Treatment For Osteoporosis
Many options exist for treating and managing osteoporosis. It can even be reversed in some instances. If you have been diagnosed by your personal physician, (s)he will recommend the approach that is right for you.
For many seniors, a nutritious diet can be helpful. Place special emphasis on calcium and include other bone-building nutrients in your diet. You need Vitamin K, Vitamin D, trace minerals, and magnesium. So do your best to add these to your diet.
Exercise can increase your bone mineral density and strengthen your bones. Resistance exercises, weight-bearing exercise, and aerobics are your best options.
You may have heard of natural or alternative treatments for osteoporosis. However, you should not consider herbs and supplements appropriate treatments before consulting your doctor. Some natural products may help but talk to your doctor first.
Hormone replacement therapy (HRT), is a controversial treatment for osteoporosis. As seniors lose bone density after their normal hormone levels begin to decline, some doctors recommend hormone replacement therapy. Estrogen can be replaced in women, and testosterone can be replaced in men.

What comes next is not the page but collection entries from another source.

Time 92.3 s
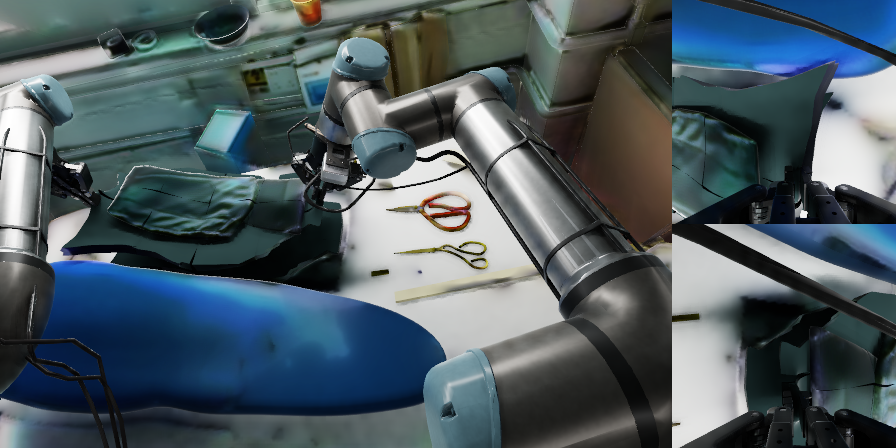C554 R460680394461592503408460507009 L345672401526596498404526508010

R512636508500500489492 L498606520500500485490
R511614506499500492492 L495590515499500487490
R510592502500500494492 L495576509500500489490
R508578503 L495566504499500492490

While bone density can be maintained with HRT, there are disadvantages with this method. Women who use estrogen therapy have a higher risk of breast and endometrial cancer. The risk of heart disease and blood clots can also increase. Make sure to discuss these potential issues with your doctor if (s)he has recommended hormone replacement therapy for your osteoporosis.

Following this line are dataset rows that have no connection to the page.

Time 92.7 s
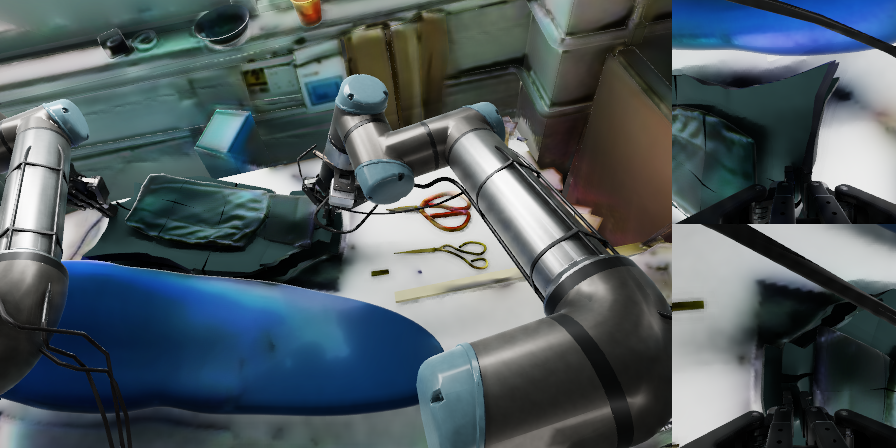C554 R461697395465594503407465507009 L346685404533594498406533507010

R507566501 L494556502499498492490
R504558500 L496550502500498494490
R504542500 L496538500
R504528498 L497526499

Bisphosphonates are the most common type of medication prescribed for seniors with a high risk of bone fractures. They can be especially useful for this patients whose osteoporosis has already contributed to broken bones. The medications are available in both oral and intravenous forms. Both options have potential side effects. Oral medication can produce heartburn, abdominal pain, and nausea. The intravenous medications may produce lingering muscle aches, headaches, and fever.
Bisphosphonates should be limited to five years or less in most instances. When they are used on a long-term basis, serious complications may result While some of these risks are rare, they should be avoided altogether. Another reason to limit the use of medications is that the American Society for Bone and Mineral Research has stated low-risk seniors do not need long-term medications. This organization recommends oral medications be stopped after five years, and intravenous medications be stopped after three years. Patients in higher risk categories can use oral medication for ten years, or intravenous medication for six years.

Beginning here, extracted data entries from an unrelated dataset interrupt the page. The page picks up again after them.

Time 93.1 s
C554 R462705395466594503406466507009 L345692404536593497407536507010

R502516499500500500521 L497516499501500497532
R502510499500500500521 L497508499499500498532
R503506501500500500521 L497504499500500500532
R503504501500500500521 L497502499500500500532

Some seniors cannot tolerate the side effects of bisphosphonates, and may want to avoid the health risks associated with hormone replacement therapy. There are additional options for treating osteoporosis. You may wish to consider one of these other options, and discuss it with your doctor.
Denosumab and Teriparatide
Denosumab can improve bone density. It provides the most benefits to postmenopausal women. This drug is administered twice annually by injection. Teriparatide is also beneficial for aging women. It stimulates bone growth while also reducing the risk of fractures. The daily injections are usually given for two years. After treatment, the bone growth is preserved with another medication.
Just like other medical conditions, there is no one treatment that is right for everyone. Everyone should discuss options with their doctors, and make an informed decision. If you disagree with your doctor’s recommendation, you should request a second opinion. Treatment should be effective, yet not cause unnecessary side effects.